Kommentar

Kampf gegen die IS-Kämpfer schafft neue Blickwinkel

Istanbul. Die Bedrohung durch den Vormarsch der radikal-sunnitischen Miliz "Islamischer Staat" (IS) schafft im Norden Iraks neue Allianzen, die noch vor kurzem undenkbar gewesen wären.

Die nordirakischen Kurdenkämpfer der Peschmerga gehen gemeinsam mit den türkischen Kurden von der Rebellengruppe PKK und den syrischen Kurden von der PYD gegen die Dschihadisten vor. Der Einsatz der PKK gegen den IS könnte dazu führen, dass der Westen die Einstufung der Kurdenrebellen als Terrorgruppe aufhebt. Zudem dürfte der Kampf gegen die sunnitischen Extremisten das kurdische Zusammengehörigkeitsgefühl stärken und den Ruf nach einem eigenen Kurdenstaat lauter werden lassen.

Die PKK hatte entschieden, sich am Kampf gegen den IS zu beteiligen. In normalen Zeiten ist das Verhältnis zwischen den nordirakischen Kurden und der PKK schwierig. Die PKK-Rebellen nutzen den Nordirak seit Jahren als Rückzugsraum im Kampf gegen den türkischen Staat. Die Autonomieregierung der nordirakischen Kurden duldet die schwer bewaffneten Vettern von der stalinistisch organisierten PKK zwar, will sie auf lange Sicht aber loswerden.

Der Präsident der kurdischen Autonomieregierung im Nordirak, Mesud Barzani, und der in der Türkei inhaftierte PKK-Chef Abdullah Öcalan sind alte Rivalen im Anspruch auf eine Führungsrolle über alle Kurden. Auch der syrische PKK-Ableger der PYD war Barzani nicht geheuer. Noch im Frühjahr gab es Spannungen zwischen Barzanis Kräften und der PKK sowie der PYD. Gleichzeitig haben Barzanis nordirakische Kurden ein exzellentes Verhältnis zum PKK-Feind Türkei entwickelt. Ein auf dem Ölreichtum der Region basierender Wirtschaftsboom hat den Nordirak zu einem der wichtigsten Handelspartner der Türkei gemacht.

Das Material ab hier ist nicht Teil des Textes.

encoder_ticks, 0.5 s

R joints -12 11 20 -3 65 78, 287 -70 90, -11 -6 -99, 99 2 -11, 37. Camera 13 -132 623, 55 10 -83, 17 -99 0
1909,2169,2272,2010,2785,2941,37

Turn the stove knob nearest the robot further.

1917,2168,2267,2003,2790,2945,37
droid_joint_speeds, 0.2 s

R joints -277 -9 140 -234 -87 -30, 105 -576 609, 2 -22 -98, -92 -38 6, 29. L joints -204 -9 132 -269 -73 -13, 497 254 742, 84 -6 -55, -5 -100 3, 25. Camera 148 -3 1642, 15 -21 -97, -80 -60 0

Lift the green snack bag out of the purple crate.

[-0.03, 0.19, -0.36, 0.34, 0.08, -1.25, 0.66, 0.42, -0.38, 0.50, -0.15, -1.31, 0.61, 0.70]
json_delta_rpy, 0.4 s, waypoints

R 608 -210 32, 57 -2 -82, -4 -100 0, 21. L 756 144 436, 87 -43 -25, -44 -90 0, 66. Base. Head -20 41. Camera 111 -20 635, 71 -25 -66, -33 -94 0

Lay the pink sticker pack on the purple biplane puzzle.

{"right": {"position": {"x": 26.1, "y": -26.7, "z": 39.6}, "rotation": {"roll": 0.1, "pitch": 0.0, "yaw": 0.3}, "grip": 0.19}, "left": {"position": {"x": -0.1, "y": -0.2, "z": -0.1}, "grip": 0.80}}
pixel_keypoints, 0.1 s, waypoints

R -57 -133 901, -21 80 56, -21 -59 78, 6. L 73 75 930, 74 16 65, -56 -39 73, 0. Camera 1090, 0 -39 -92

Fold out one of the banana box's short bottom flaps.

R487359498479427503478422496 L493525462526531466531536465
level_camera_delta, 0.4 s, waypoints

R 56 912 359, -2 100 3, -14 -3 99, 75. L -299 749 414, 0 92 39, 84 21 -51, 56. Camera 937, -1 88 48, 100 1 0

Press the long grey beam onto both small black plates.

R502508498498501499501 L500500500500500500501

Nicht nur für Ankara sind die Kurden im Nordirak wichtig. Sie bilden die einzige Macht in der Region, die den Dschihadisten die Stirn bieten kann. Die nordirakischen Peschmerga gelten als gut ausgebildet und motiviert; die PKK verfügt über eine lange Erfahrung im Guerillakampf. Mehrere Hundert Kämpfer der PKK und der PYD sind an der Abwehrschlacht gegen den IS beteiligt.

Unterstützt werden die Kurden durch die Luftangriffe der USA: Auch für Washington sind die nordirakischen Kurden ein verlässlicher Partner. Die US-Militärplaner wählen die Ziele für die Angriffe unter anderem unter dem Gesichtspunkt der Verteidigung der Kurdenhauptstadt Erbil aus - dort befinden sich ein US-Konsulat und Vertretungen großer US-Ölunternehmern mit Tausenden Mitarbeitern, die an der Ausbeutung der nordirakischen Ölvorräte beteiligt sind. Diese internationale Interessenslage könnte sich als für die Kurden günstig erweisen. Für die PKK bietet der Kampf gegen den IS die Chance, aus ihrer bisherigen Isolation auszubrechen.